All other international money transfer technologies are usually add-ons above the basic systems and methods listed above and are derived from them.

In the public domain, there is no information on how and what methods and systems Uber uses for payments to cards, but knowing the basic basic technologies and available information, we can conclude that Uber successfully combines the necessary systems, methods and payment partners in each country in such a way that Reduce the cost of transfer fees and speed up the flow of funds to your account. For example, the Instant Pay technology, which Uber launched in the USA and which represents instant payments to taxi drivers for cards, is essentially ACH transfer within the country to Visa debit cards issued by GoBank. But since ACH is offline, i.e. slow transfer (3–4 days), then GoBank in essence instantly advances taxi drivers, crediting funds to cards and waiting for real funds from Uber to arrive.

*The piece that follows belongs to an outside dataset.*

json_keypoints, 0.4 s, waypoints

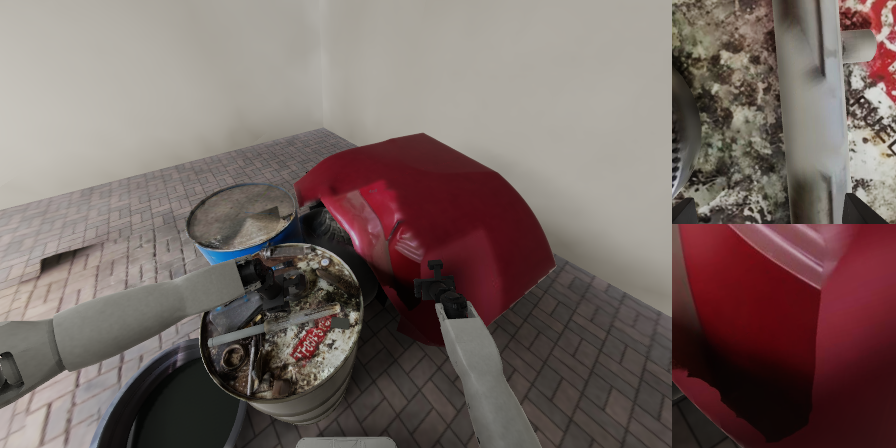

Since commissions to payment systems and banks for cross-border transfers in small amounts can “eat up” all revenues, Uber, in order to optimize its costs, does not transfer payment to each taxi driver directly to the card, but aggregates funds in the local accounts of its intermediaries - the local financial institution of that country In which the taxi driver works. To do this, Uber once a week transfers the sum of all trips, minus its commission (20–25%) to its numerous intermediaries, to bank accounts, and the intermediaries, in turn, pay out cards or bank accounts to taxi drivers. As a rule, for the last mile - mass payments already within the country of a taxi driver are used by partner banks that have an API for credit cards and accounts.

No gods burn pots


As we see from the analysis, Uber does not possess any exclusive payment technologies or preferences in financial markets. At the moment, payment technologies have reached the level when they became available not only to world leaders, such as Uber, Airbnb, Blablacar, as well as to any medium and small business anywhere in the world. And the success of Uber lies in the correct use of these technologies, their composition into an effective financial model.